In a letter sent to UN secretary general Ban Ki-moon, Rwanda’s foreign minister Louise Mushikiwabo dismisses the 545-page draft report, which was leaked to French newspaper Le Monde last week, as “fatally flawed”. The letter, which is dated August 3rd, was obtained by US journalists on Saturday.
“The report’s allegations – of genocide, war crimes and crimes against humanity – are extremely serious. However, the methodology, sourcing and standard of proof used to arrive at them most certainly are not,” Ms Mushikiwabo’s letter says.
Questioning the quality of evidence compiled by UN investigators, she concludes that: “Attempts to take action on this report – either through its release or leaks to the media – will force us to withdraw from Rwanda’s various commitments to the United Nations, especially in the area of peacekeeping.”
Rwanda contributes thousands of troops to peacekeeping missions around the world, with four battalions totalling approximately 3,500 personnel deployed in the western Sudanese region of Darfur. The 17,000-strong joint UN-African Union mission is also headed by a Rwandan.
Investigators from the office of the UN Commissioner of Human Rights, which compiled the report, say they required two independent sources for each of the 600 incidents documented.
They include accounts of systematic attacks against Hutu women and children between 1996 and 1997 that “could be proven as crimes of genocide” if they were to go before a “competent court”.
Rwanda has always said its forces entered the DRC to pursue the Hutu militias responsible for carrying out the 1994 Rwandan genocide, which left 800,000 people dead.

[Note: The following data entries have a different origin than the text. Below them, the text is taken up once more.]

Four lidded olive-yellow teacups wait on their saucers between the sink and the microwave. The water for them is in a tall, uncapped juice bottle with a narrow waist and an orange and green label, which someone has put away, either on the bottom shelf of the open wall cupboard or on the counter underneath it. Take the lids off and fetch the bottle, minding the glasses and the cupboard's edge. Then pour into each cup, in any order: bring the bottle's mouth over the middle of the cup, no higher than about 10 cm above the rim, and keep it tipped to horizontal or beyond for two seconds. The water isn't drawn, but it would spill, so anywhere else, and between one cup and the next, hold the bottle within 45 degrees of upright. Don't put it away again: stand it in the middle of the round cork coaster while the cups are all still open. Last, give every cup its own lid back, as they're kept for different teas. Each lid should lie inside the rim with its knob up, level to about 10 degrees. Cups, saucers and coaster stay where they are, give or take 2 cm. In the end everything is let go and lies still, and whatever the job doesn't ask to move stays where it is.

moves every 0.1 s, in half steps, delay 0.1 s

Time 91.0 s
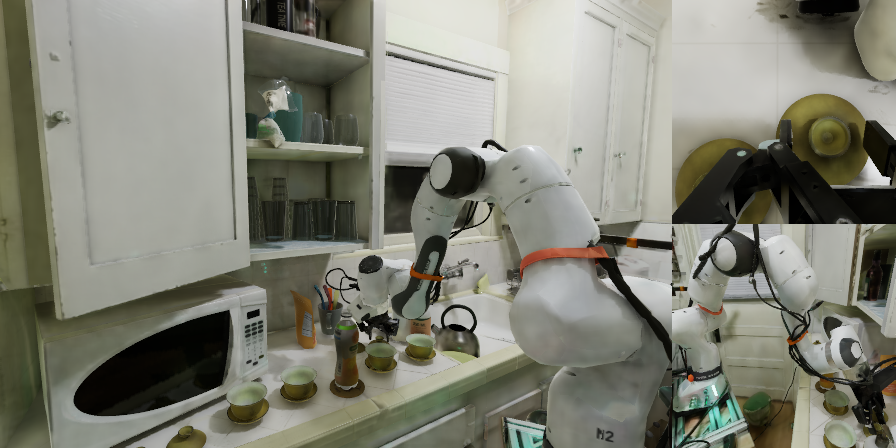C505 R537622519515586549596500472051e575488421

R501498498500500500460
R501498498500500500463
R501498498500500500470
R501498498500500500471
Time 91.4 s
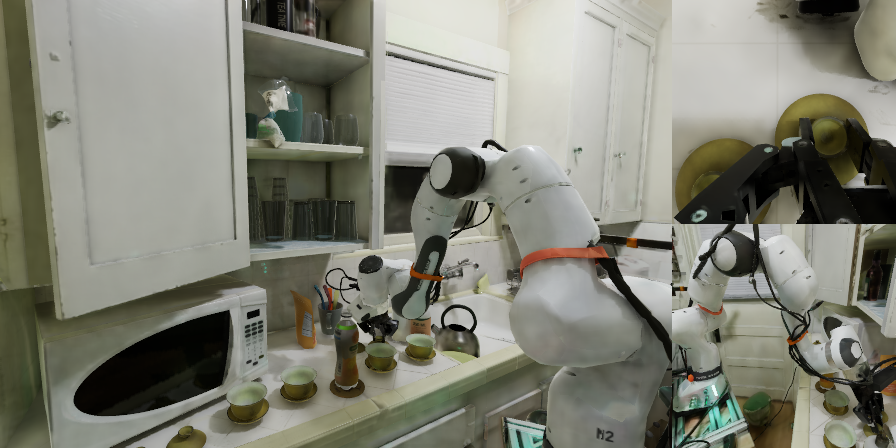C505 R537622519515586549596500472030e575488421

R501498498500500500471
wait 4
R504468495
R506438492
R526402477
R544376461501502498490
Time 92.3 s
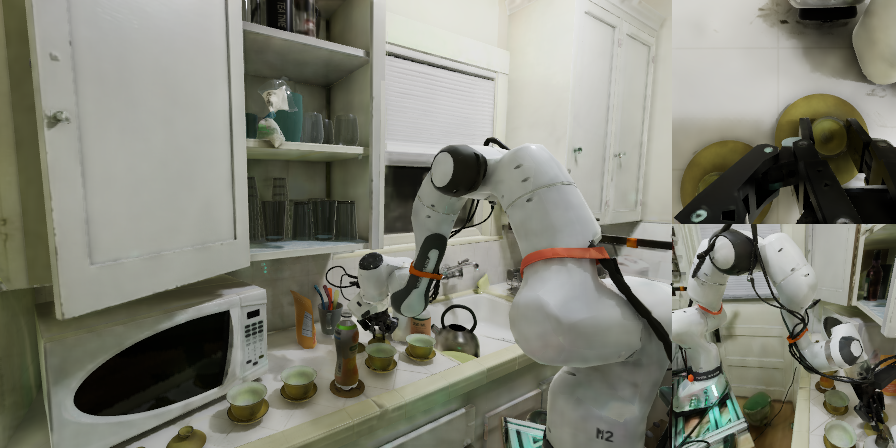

However, the UN report says the apparently systematic nature of the massacres “suggests that the numerous deaths cannot be attributed to the hazards of war or seen as equating to collateral damage”.
“The majority of the victims were children, women, elderly people and the sick, who were often undernourished and posed no threat to the attacking forces.”
The UN report documents abuses committed by all sides during the wider conflict in the DRC, which dragged in armies and rebels from several countries in the years following 1996, when rebels sought to overthrow the country’s long-time dictator Mobutu Sese Seko.